In any sane language, it’s hardly surprising that 1 != "1". Couldn’t it be acceptable then, that 1 != 1.0? Erlang’s =:= operator has this behavior, though Erlang also features the regular == which does respect numeric equality. I considered exploring this option with RCL. It goes against the “obvious and unsurprising” goal, but it is a coherent choice, and uniform rules lead to a simpler language in the end — though maybe not easier.

Decision

So, how should RCL handle floats? I pondered this question for half a year, and I went through many iterations of this post before discovering the view of the design space that I presented here. I was leaning towards giving up on numeric equality, but as I wrote this post, a single number type started to feel more and more like the right approach. Part of the reason is that Int and Float are somewhat arbitrary. What motivates drawing the boundary there, vs. adding unsigned integers? Another reason is that it’s simpler: fewer concepts to document, and explain to new users. Scope creep is the enemy of shipping. And it’s not like the decision is set in stone. As of yet RCL makes no stability promise, I can experiment. Implement it, get a feel for it, and if I don’t like it, I can just change it.

Thoughts

As somebody who likes strong static type systems, I have to admit that replacing Int with Number hurt a little. There were three places — fewer than I expected! — that previously were infallible by construction, but now need a runtime check to ensure that a number is an integer. For example, when indexing into a list.
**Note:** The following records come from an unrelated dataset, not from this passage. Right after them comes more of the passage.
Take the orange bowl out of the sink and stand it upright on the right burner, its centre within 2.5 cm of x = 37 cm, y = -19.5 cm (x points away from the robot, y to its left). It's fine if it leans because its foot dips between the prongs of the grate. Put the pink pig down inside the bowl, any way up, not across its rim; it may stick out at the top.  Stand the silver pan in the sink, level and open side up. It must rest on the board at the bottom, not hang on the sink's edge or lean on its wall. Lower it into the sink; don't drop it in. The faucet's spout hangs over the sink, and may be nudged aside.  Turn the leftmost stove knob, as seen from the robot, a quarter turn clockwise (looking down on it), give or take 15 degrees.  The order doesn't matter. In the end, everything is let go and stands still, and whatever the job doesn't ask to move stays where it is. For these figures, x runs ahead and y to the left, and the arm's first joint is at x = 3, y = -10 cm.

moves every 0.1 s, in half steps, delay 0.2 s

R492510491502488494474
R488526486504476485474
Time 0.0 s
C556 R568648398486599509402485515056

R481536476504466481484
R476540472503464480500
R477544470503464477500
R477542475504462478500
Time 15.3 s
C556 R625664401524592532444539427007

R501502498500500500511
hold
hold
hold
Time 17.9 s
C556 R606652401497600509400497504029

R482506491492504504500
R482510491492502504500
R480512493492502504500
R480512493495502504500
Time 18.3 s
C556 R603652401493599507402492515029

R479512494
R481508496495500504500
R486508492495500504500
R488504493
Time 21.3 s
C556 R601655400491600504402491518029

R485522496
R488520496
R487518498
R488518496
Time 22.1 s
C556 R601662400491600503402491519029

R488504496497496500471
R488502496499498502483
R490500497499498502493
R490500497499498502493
Fortunately, runtime checks are not so bad in RCL. In a general-purpose language where evaluation is separate from typechecking, a runtime check makes the type system less effective at preventing crashes. But the job of RCL’s type system is not to prevent runtime errors — in a configuration language, runtime errors are static errors.

One thing that still bothers me slightly is verbosity. Compared to the concise Int, Number is 100% longer! This sounds like a superficial complaint, and it is, but style matters. Nobody likes Java’s verbosity. Many examples that previously fit on a single line, don’t look so neat any more. I considered calling the type Num rather than Number, but that feels unnecessarily arcane for new users. I want RCL to be boring and obvious, but not to the point where that takes away the joy of using it. Fortunately, like the design of the type system, nothing is set in stone. I implemented Number for now, let’s get a feel for it, and if I don’t like it, I can just change it later.

Finally, maybe I’m weighing referential transparency too heavily. I expect that even RCL will violate the substitution property at some point. For example, I want to make dicts preserve their insertion order (like in Python), which means that a == b no longer implies that f(a) == f(b). After all, f could iterate a dict and build a list from it. Still, few exceptions are better than many.

Conclusion

Adding floats to RCL was challenging. Not because the implementation was hard, but because I did not want to implement something ad-hoc. I want RCL to have strong underlying principles that make it possible to reason about its behavior, and floats have to respect those. In this post we explored the design space for that. For now, I chose to go with a single numeric type. The result of this journey is RCL 0.8.0, the first version to fully deliver on the json superset promise. Give it a spin, and let me know what you think!